What we do
Mentoring & Coaching
Many organisations already offer some form of mentoring. But for most it is a fairly informal affair.
It usually involves pairing up newcomers with older hands and is offered as part of an induction programme. A mentor is there to show the ropes to new young staff, answer their questions, and help them with understanding the company culture.
Our mentoring programmes go further. They are formal, structured, and have clear objectives and achievable goals.
All of our mentoring programmes use tried and tested techniques and have a long term aim of helping our clients to build a mentoring and coaching culture.
We encourage you to select mentors from within your own organisation. We help you to identify, train and manage them. Our training helps develop the core skills of listening, questioning, building rapport and providing feedback that are crucial for anyone who wants to be a mentor.

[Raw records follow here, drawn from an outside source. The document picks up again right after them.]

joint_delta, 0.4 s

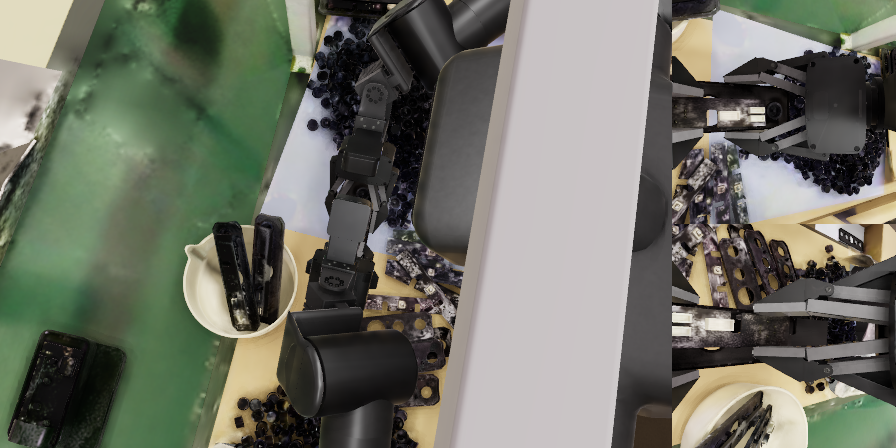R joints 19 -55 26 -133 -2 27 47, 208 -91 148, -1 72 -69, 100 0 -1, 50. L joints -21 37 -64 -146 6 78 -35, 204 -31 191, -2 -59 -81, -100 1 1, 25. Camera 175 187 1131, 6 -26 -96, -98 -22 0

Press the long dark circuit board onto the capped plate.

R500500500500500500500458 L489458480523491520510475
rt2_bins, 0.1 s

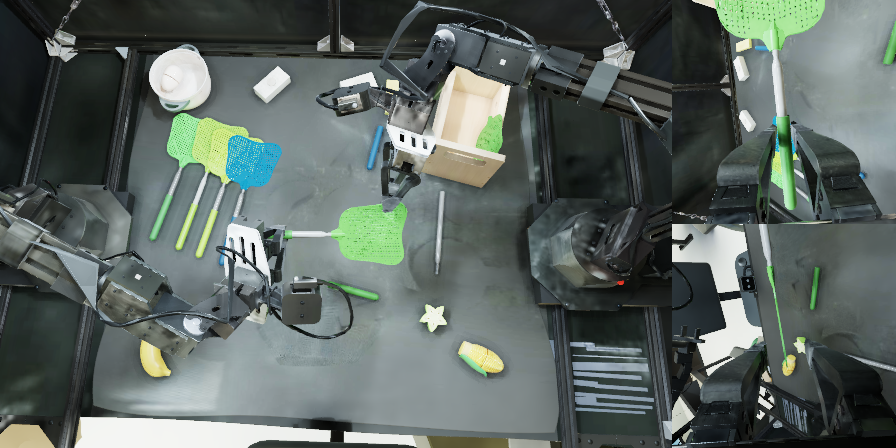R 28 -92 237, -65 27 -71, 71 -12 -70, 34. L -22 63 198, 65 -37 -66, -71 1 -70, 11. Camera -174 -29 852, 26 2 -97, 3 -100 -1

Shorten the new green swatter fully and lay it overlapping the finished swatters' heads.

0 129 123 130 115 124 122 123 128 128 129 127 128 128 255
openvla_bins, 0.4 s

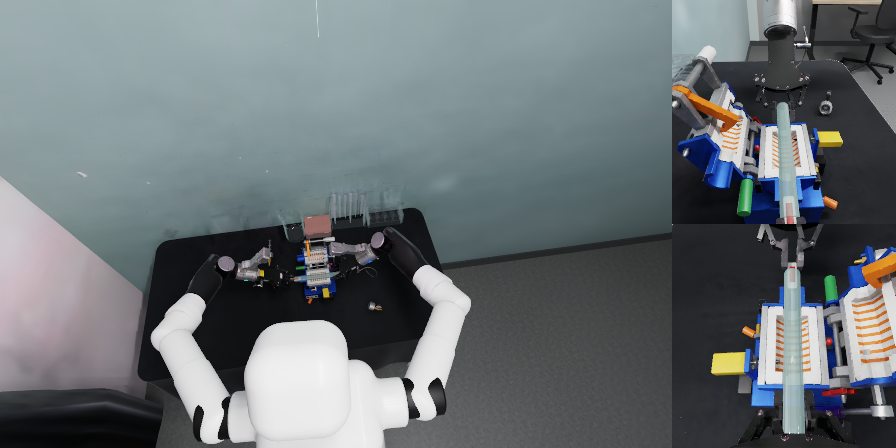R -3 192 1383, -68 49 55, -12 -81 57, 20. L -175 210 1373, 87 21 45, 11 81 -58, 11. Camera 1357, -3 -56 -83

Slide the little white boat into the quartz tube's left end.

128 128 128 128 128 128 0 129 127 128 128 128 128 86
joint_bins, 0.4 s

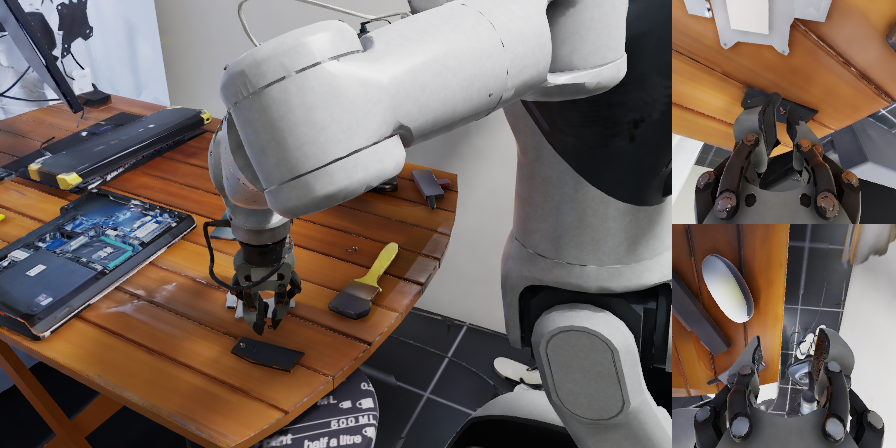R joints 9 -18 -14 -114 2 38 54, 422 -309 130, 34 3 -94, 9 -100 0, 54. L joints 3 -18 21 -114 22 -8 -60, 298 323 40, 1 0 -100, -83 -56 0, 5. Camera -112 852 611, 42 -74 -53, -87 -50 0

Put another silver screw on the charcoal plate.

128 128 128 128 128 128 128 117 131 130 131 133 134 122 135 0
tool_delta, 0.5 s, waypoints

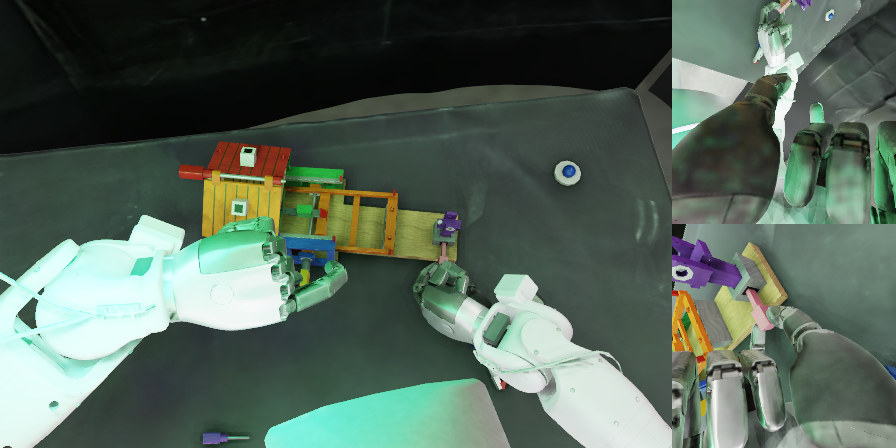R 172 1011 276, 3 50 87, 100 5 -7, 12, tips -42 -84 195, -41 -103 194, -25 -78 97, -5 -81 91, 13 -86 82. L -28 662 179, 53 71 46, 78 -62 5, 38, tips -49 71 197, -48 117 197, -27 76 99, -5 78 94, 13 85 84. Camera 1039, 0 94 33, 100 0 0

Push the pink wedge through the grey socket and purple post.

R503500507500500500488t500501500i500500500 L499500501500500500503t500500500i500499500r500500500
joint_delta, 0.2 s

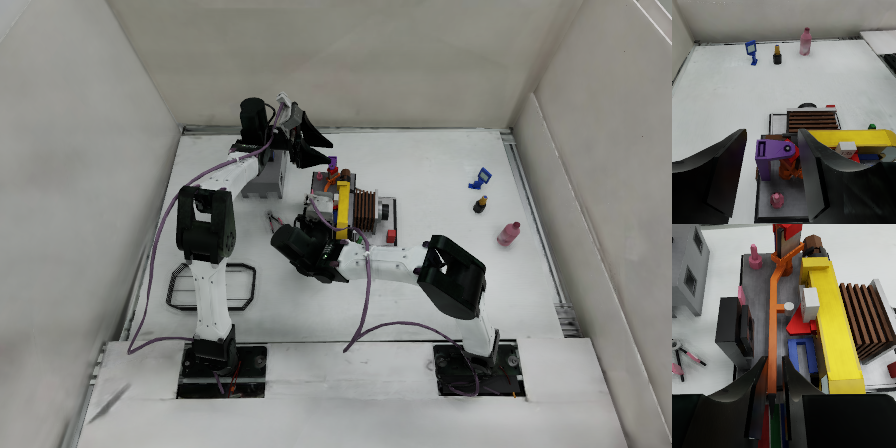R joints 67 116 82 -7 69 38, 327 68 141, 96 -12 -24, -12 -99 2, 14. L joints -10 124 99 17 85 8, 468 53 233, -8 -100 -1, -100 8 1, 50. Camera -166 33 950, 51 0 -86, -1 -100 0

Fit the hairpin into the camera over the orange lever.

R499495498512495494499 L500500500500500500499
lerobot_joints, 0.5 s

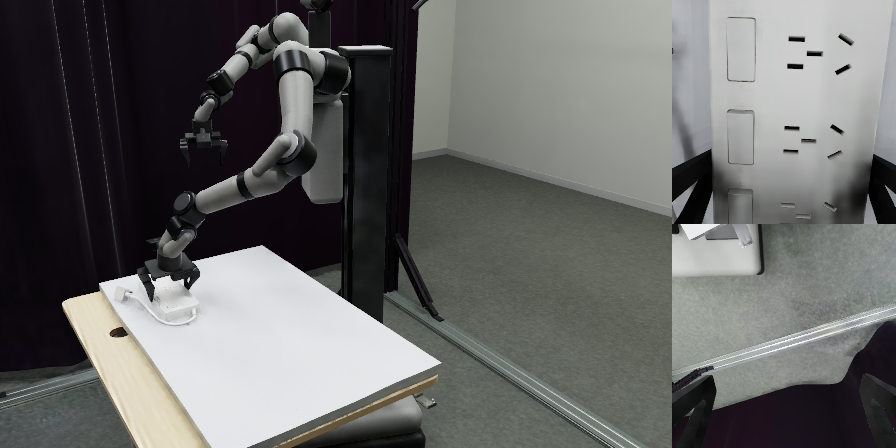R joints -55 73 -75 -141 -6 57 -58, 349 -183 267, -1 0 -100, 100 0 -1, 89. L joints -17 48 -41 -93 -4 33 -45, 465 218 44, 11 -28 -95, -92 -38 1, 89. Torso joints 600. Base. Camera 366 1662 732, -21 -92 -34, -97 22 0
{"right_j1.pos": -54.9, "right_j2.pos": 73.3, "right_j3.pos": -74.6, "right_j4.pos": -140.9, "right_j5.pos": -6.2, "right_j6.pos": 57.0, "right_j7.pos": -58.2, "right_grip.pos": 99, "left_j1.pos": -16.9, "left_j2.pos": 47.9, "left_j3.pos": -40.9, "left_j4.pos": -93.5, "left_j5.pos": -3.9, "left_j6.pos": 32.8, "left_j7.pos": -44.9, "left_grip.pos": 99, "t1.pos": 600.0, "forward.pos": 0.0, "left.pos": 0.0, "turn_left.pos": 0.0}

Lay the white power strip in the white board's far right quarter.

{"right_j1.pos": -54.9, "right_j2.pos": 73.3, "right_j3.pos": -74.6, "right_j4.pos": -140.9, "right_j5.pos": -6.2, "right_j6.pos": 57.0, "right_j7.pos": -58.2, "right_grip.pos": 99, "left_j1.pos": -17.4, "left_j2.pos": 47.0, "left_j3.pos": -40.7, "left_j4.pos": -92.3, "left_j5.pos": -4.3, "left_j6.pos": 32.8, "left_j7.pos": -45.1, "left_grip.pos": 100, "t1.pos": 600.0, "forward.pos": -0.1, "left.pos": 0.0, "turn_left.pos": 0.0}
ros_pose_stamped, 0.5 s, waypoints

We induct the mentees so that they manage the relationship and make the most of it.
Only with in-house mentors will you be able to build a mentoring culture. But if, for one reason or another, suitable mentors are not available, we will happily provide them until you grow your own.
Mentoring allows you to develop and keep important management skills and a whole host of 'soft skills' within your organisation. Businesses and public sector and not-for-profit organisations that have a strong mentoring culture often decrease their dependency on external coaches.

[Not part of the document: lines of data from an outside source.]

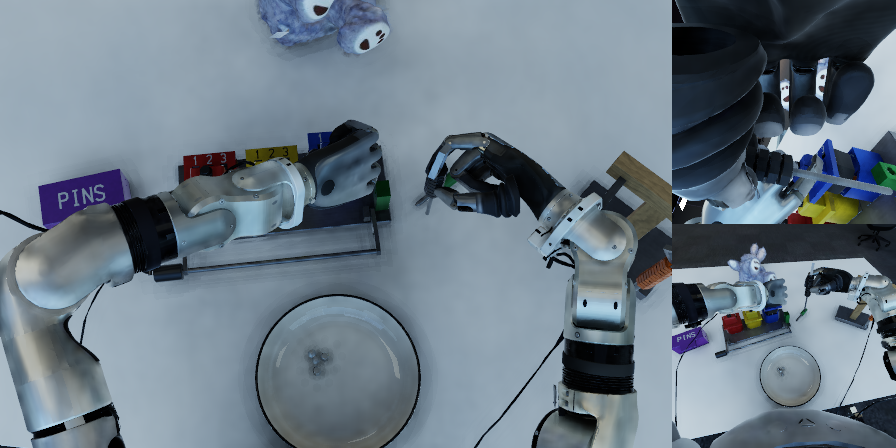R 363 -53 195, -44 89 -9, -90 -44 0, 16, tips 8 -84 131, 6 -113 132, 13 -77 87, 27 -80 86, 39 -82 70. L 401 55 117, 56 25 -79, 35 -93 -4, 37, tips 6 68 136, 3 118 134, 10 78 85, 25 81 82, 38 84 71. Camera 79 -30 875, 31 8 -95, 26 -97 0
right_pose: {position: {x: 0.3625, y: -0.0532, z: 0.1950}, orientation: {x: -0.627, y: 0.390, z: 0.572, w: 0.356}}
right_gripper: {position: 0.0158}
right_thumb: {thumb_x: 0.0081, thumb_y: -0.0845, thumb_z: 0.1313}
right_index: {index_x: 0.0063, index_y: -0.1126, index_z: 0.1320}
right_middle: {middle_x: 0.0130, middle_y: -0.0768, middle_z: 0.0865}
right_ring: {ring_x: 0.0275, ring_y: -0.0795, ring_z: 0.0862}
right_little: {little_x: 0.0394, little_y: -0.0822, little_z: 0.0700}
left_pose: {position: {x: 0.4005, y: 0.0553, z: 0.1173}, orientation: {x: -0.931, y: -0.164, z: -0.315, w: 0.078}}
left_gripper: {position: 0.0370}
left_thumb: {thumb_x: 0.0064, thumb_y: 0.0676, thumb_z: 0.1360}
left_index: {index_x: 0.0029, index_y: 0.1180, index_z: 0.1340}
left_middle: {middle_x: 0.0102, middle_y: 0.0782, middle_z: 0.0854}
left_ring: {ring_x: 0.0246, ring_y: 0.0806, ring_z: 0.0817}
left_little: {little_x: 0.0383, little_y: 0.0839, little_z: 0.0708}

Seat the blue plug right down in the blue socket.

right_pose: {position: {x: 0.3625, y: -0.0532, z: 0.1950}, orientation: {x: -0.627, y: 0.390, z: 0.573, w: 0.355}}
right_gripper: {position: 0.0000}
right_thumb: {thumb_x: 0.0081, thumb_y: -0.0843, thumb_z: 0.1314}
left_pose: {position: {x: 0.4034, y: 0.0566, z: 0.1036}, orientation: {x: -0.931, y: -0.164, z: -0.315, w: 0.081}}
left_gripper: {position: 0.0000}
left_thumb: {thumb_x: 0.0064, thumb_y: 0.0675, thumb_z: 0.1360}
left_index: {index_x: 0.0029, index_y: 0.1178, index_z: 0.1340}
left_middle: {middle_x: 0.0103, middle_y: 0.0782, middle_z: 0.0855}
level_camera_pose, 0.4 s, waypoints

To reinforce learning, a typical mentoring programme often includes also management training.
One to One Mentoring and Coaching
As well as designing and managing in-house programmes for a number of individuals, we also work on a one-to-one basis. These individuals may need help to rectify a particular performance issue, or may have been selected because they are about to be promoted to a bigger role. Either way we can help.
Often the words 'coach' and 'mentor' are used interchangeably. There is certainly a strong similarity: Both are skilled in questioning and listening.
But at Shine we think there are three subtle differences:
- Specialist skills
Coaches do not need to be an expert in the area in which the individual needs advice. Their job is to enable the individuals to find the answers within themselves. Their role is to encourage and suggest.
Mentors, on the other hand, are experts and have a wealth of experience within which they are advising an individual. At some point they have been in the mentees' shoes.
- Specific goals/clear outcomes
Coaches usually help with a particular aspect of an individual's performance. The goal is very specific and the desired outcome is spelt out at the start. Over time an individual can work with the same coach on a number of different issues.
A mentor/mentee partnership is usually more about sharing experiences, making suggestions and widening an individual's thinking. The outcome is usually less defined.
- Timescale
A coach / coachee define at the outset how many sessions it will take to achieve the specified goal. The number of sessions are few and the period of time is weeks not months.
A mentor generally works with a mentee over a longer period.
But whatever the label and whatever the definition, the crucial thing is to make sure that the needs of the individual are spelt out at the outset. Only then can the match be right. And a good match is the secret of a successful coaching and mentoring relationship.